As in, honor among thieves.

Could you define exactly what you mean by 'ploy'?

Ed Bishop
08-20-2004, 05:08 PM
The finale to Aldrich's film must have been really scary to some back in those 'Atomic Cafe' days of the mid-50s, though it seems all rather silly today(not the nukes, the briefcase and what that radioactivity would do to someone, and the fact it consumes a human but not the briefcase!)...

Still, I believe the mark of the great directors are all the little things they either calculatedly sneak in, or throw in on the fly along the way to make things a bit zippier and fun to watch upon repeated viewings. This is so rare nowadays you'd think a guy like QT would receive more praise than he does....

:ed:

Jimbo
08-20-2004, 06:11 PM
I like Egg McGuffins for breakfast. :D

Cheepnik
08-20-2004, 07:59 PM
The case contains a tribute to Kiss Me Deadly, and a second-hand one at that -- 1984's Repo Man contains a similar tip of the cap, except the deadly glowing stuff is in a car trunk instead of a briefcase.

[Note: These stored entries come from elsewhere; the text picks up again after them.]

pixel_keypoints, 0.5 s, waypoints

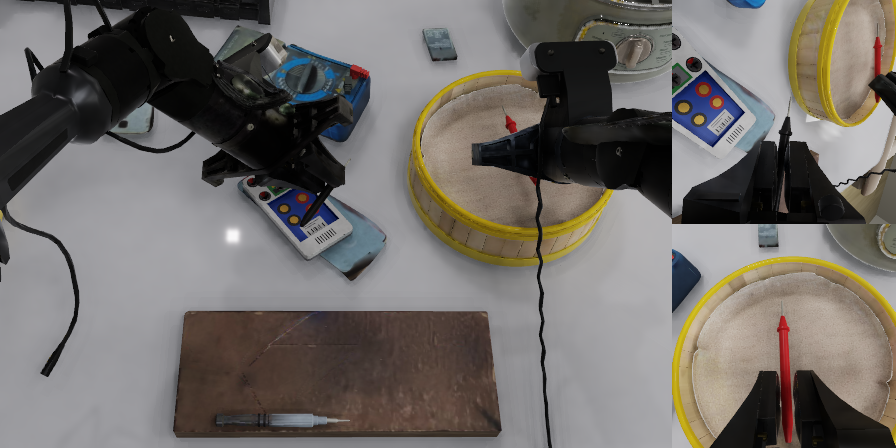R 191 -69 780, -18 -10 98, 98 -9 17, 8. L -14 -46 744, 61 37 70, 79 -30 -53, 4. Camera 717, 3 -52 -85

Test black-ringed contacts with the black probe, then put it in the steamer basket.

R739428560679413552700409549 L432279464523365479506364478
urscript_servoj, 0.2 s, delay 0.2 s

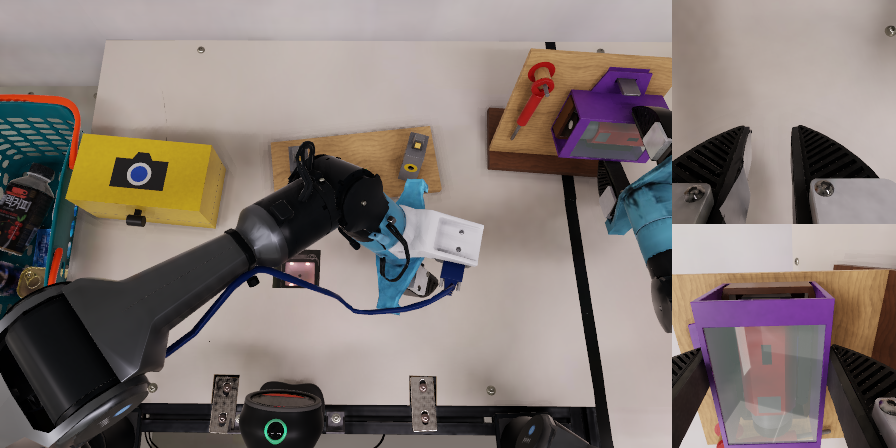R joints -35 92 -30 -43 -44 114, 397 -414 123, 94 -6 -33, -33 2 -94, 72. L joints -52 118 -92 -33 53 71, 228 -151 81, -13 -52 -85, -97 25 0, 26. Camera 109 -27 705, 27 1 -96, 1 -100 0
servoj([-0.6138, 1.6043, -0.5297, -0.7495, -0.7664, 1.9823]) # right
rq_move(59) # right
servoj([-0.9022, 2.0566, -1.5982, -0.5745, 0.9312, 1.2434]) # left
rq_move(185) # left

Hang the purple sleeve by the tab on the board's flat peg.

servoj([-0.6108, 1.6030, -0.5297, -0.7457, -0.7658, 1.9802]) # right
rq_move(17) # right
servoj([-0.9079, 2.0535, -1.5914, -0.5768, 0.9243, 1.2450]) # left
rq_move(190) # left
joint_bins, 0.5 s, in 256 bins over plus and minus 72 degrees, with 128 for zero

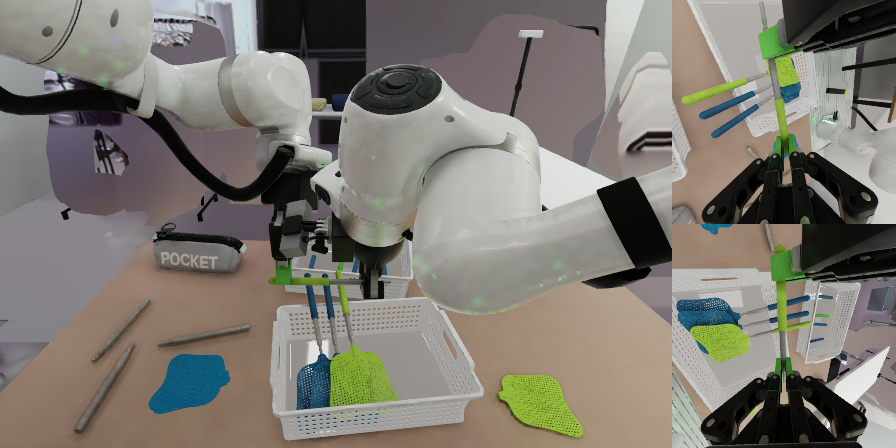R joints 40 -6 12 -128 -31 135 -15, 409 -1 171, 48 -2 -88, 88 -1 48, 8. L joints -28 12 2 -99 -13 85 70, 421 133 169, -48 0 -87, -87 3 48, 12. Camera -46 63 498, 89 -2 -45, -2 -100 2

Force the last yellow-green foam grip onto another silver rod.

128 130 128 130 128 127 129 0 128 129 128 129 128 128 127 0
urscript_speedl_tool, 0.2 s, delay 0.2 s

Kiss Me Deadly also contains the most gut-churning torture scene this side of Mr. Blonde. The victim is a young Cloris Leachman.

Ed Bishop
08-20-2004, 08:13 PM
Agreed..brilliantly shot, you can't really see anything, except that it's nasty and she's naked, that much is implied...the screams and sounds are what get to you...worthy of Hitchcock, though he was rarely that crass. One hell of a movie, though, Aldrich's best, IMO....



:ed:

Tony Caldwell
08-20-2004, 08:56 PM
I think that maybe it was the only remaining cdr copy of Elvis' 24 Karat Hits volume two as remastered by SH.

Who wouldn't kill for that!

Ed Bishop
08-20-2004, 10:12 PM
Nah, more important: the only existing copy of ALL THINGS MUST PASS....:eek:


:ed:

RickHunter
08-20-2004, 11:54 PM
I heard it from Quentin himself that the case contained William Shatner's head.